Quais são as células básicas presentes no sangue?

As
células analisadas pelo hemograma são as três principais presentes no sangue,
são elas:

Hemácias: glóbulos
vermelhos, responsáveis pelo transporte de oxigênio pelo organismo;

Leucócitos: glóbulos
brancos, responsáveis pelo sistema de defesa do organismo, auxiliam no combate
a infecções;

Plaquetas: fragmentos
de células que são produzidos na medula óssea, responsáveis pela coagulação do
sangue.


Como é feito o hemograma?

O exame
é feito em um hospital ou laboratório por um profissional da saúde,
incluindo técnicos de patologia clínica, biomédicos, farmacêuticos
bioquímicos e enfermeiros. Sua realização se assemelha a qualquer outro tipo de
exame de sangue.

Com o
paciente sentado, amarra-se um elástico (denominado garrote) em seu braço para
interromper o fluxo sanguíneo. Assim, as veias ficam mais largas e aparentes. O
profissional faz a assepsia (limpeza que elimina possíveis microrganismos) da
área do braço a ser perfurada e insere a agulha na veia do paciente.

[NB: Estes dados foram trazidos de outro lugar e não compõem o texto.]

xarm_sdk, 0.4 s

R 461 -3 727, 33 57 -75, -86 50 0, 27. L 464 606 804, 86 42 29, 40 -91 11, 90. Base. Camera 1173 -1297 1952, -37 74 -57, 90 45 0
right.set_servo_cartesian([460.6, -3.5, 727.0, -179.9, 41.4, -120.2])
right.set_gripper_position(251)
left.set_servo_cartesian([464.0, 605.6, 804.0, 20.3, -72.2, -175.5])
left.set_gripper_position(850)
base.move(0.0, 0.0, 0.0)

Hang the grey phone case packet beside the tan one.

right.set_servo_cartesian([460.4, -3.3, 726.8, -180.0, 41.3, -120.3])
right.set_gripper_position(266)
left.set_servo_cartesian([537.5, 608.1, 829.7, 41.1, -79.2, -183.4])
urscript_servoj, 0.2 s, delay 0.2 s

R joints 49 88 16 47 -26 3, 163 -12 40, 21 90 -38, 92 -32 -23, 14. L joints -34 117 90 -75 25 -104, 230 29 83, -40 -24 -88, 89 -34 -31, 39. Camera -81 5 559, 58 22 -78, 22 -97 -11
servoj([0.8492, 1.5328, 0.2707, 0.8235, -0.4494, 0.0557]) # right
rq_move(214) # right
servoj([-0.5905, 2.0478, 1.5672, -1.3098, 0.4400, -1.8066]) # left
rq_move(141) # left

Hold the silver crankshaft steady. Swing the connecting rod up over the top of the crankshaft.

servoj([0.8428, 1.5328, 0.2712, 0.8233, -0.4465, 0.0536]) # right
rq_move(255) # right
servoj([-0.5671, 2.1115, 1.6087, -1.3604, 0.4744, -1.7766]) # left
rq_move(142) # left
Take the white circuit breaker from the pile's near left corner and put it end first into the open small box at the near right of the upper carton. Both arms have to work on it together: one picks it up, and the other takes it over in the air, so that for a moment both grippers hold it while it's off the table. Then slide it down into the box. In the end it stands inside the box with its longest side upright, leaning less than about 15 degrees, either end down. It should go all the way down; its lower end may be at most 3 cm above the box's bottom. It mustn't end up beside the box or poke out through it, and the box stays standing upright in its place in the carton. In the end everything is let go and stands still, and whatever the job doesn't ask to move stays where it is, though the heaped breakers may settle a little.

Quando o hemograma deve ser feito?

Geralmente
o hemograma é pedido como um exame de rotina para verificar a saúde geral do
organismo. Entretanto, o médico também poderá solicitar o exame para
diagnosticar alguma condição, como asma, ou caso o paciente apresentar
alguns sintomas ou doenças, como:

Cansaço;

Fraqueza;

Sangramento
intenso da pele, nariz ou gengivas;

Manchas
roxas grandes ou em grande quantidade;

Infecções
ou inflamações;

Anemia;

Policitemia;

Doenças
do sangue.

Além
disso, o exame também pode ser feito para verificar se o corpo está reagindo
bem a um tratamento medicamentoso ou de radiação, se os valores de células
estão normais, antes de uma cirurgia, ou para analisar a quantidade de sangue
perdida em uma hemorragia.

Gestantes podem fazer o
hemograma
?

Não
existe qualquer contraindicação para esse exame, pois é feito somente com a
extração do sangue. Portanto, qualquer um pode fazê-lo, inclusive gestantes.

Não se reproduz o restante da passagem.